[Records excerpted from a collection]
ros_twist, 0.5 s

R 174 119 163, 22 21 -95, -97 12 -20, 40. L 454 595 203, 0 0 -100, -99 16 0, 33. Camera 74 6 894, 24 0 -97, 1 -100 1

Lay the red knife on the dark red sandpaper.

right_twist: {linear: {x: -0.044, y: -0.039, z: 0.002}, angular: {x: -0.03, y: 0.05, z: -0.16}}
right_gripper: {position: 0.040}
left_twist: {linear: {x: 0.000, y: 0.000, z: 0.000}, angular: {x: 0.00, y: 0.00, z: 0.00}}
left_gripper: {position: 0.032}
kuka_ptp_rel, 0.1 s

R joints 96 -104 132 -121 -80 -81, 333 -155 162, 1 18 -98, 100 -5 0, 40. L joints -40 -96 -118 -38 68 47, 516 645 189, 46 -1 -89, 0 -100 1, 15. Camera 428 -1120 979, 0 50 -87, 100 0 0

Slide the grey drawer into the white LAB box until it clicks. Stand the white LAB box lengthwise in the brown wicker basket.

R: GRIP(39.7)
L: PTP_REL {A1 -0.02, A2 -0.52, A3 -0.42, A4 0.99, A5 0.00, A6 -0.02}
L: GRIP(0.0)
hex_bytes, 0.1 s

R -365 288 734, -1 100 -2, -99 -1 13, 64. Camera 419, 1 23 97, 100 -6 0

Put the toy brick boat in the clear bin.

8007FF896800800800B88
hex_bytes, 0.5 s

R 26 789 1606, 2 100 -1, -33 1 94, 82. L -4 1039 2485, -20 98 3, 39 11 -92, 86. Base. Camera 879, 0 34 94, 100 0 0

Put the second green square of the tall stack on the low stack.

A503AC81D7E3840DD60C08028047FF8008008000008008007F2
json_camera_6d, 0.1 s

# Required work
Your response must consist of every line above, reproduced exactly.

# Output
ros_twist, 0.5 s

R 174 119 163, 22 21 -95, -97 12 -20, 40. L 454 595 203, 0 0 -100, -99 16 0, 33. Camera 74 6 894, 24 0 -97, 1 -100 1

Lay the red knife on the dark red sandpaper.

right_twist: {linear: {x: -0.044, y: -0.039, z: 0.002}, angular: {x: -0.03, y: 0.05, z: -0.16}}
right_gripper: {position: 0.040}
left_twist: {linear: {x: 0.000, y: 0.000, z: 0.000}, angular: {x: 0.00, y: 0.00, z: 0.00}}
left_gripper: {position: 0.032}
kuka_ptp_rel, 0.1 s

R joints 96 -104 132 -121 -80 -81, 333 -155 162, 1 18 -98, 100 -5 0, 40. L joints -40 -96 -118 -38 68 47, 516 645 189, 46 -1 -89, 0 -100 1, 15. Camera 428 -1120 979, 0 50 -87, 100 0 0

Slide the grey drawer into the white LAB box until it clicks. Stand the white LAB box lengthwise in the brown wicker basket.

R: GRIP(39.7)
L: PTP_REL {A1 -0.02, A2 -0.52, A3 -0.42, A4 0.99, A5 0.00, A6 -0.02}
L: GRIP(0.0)
hex_bytes, 0.1 s

R -365 288 734, -1 100 -2, -99 -1 13, 64. Camera 419, 1 23 97, 100 -6 0

Put the toy brick boat in the clear bin.

8007FF896800800800B88
hex_bytes, 0.5 s

R 26 789 1606, 2 100 -1, -33 1 94, 82. L -4 1039 2485, -20 98 3, 39 11 -92, 86. Base. Camera 879, 0 34 94, 100 0 0

Put the second green square of the tall stack on the low stack.

A503AC81D7E3840DD60C08028047FF8008008000008008007F2
json_camera_6d, 0.1 s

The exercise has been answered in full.